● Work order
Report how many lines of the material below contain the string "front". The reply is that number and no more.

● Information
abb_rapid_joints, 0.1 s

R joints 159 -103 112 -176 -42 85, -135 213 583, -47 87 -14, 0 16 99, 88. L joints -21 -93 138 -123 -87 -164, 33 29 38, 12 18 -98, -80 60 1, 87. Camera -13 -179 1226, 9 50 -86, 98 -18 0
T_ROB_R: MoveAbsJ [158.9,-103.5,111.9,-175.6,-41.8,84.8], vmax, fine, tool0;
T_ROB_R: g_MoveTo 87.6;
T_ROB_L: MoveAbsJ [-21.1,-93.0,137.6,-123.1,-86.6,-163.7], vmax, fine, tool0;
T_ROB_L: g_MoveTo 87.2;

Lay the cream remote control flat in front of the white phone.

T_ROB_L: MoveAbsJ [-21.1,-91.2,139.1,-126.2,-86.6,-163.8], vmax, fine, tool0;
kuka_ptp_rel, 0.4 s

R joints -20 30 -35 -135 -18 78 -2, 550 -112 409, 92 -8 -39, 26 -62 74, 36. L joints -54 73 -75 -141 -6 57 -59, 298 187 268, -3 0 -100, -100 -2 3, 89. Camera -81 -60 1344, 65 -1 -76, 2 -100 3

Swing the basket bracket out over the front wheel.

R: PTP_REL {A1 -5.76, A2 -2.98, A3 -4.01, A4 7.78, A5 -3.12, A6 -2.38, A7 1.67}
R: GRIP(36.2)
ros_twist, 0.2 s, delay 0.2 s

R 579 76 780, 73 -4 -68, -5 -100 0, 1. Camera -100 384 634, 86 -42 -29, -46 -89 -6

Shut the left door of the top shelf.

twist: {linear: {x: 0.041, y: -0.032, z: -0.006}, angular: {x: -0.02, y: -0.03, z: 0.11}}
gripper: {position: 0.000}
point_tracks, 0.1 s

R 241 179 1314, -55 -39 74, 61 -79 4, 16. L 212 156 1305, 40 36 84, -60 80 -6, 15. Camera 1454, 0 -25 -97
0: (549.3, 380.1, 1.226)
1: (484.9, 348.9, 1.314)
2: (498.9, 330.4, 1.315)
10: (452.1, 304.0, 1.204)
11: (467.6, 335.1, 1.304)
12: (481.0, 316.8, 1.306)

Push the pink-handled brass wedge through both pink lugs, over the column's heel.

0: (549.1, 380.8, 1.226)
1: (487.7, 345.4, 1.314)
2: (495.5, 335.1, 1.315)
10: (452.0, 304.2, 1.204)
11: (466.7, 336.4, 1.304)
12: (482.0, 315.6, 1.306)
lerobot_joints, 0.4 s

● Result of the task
2